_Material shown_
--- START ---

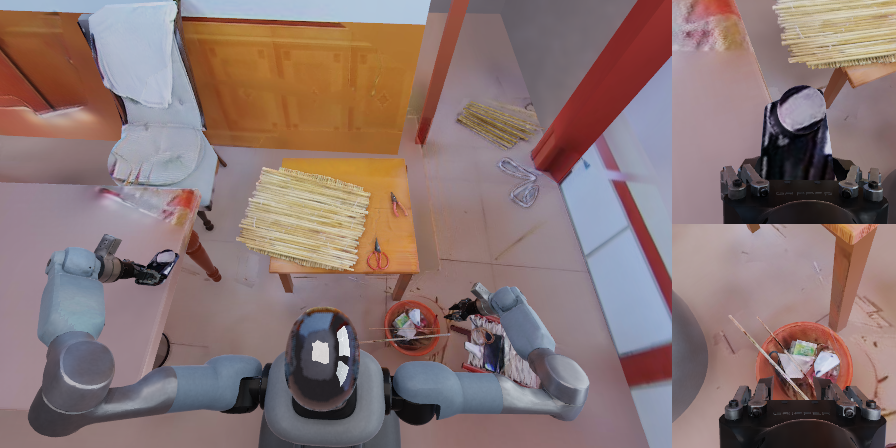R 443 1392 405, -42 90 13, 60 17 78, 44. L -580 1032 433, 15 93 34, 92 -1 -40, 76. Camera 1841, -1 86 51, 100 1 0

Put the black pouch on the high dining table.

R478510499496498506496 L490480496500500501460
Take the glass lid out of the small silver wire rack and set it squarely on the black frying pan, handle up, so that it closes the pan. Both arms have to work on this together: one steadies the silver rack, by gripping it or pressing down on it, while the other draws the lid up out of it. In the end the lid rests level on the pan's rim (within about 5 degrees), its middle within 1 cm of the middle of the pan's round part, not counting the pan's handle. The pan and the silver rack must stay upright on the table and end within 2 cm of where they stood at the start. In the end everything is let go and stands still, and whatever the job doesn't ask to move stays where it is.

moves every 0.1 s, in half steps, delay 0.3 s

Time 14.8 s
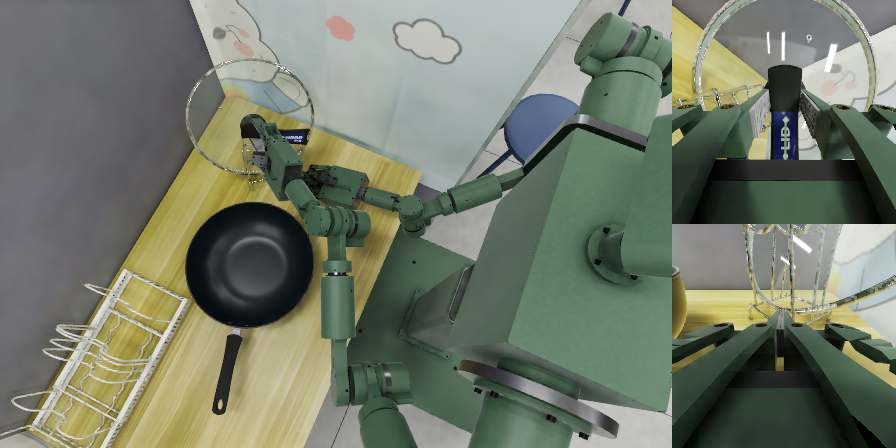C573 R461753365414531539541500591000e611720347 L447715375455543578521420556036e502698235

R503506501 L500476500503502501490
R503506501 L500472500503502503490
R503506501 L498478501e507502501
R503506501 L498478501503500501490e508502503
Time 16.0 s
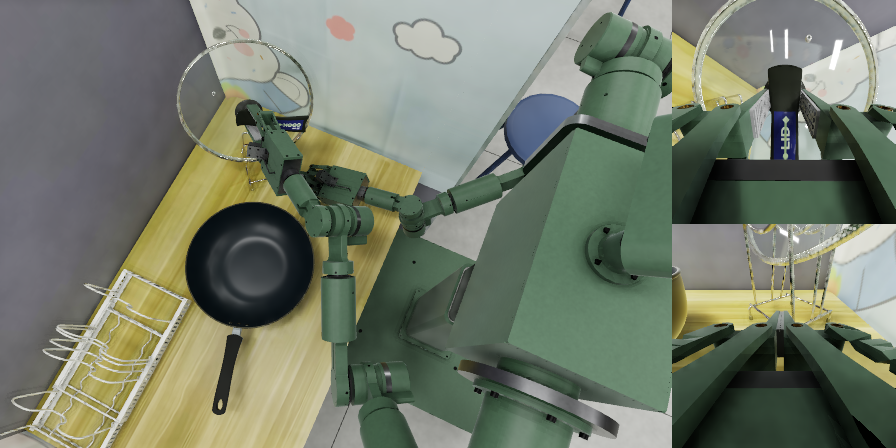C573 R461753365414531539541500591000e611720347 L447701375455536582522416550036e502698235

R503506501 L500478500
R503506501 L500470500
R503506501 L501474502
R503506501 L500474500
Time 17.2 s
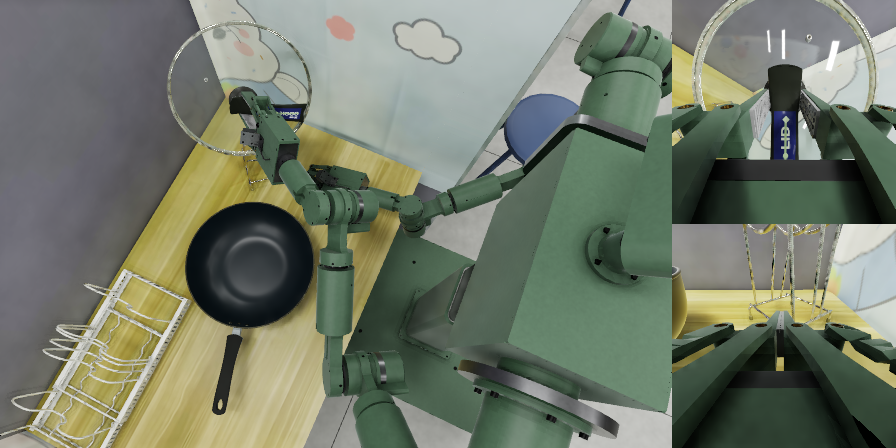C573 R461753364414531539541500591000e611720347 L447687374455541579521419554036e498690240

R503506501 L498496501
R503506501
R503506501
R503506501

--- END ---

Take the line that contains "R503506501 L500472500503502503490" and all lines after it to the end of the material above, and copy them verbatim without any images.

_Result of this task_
R503506501 L500472500503502503490
R503506501 L498478501e507502501
R503506501 L498478501503500501490e508502503
Time 16.0 s
C573 R461753365414531539541500591000e611720347 L447701375455536582522416550036e502698235

R503506501 L500478500
R503506501 L500470500
R503506501 L501474502
R503506501 L500474500
Time 17.2 s
C573 R461753364414531539541500591000e611720347 L447687374455541579521419554036e498690240

R503506501 L498496501
R503506501
R503506501
R503506501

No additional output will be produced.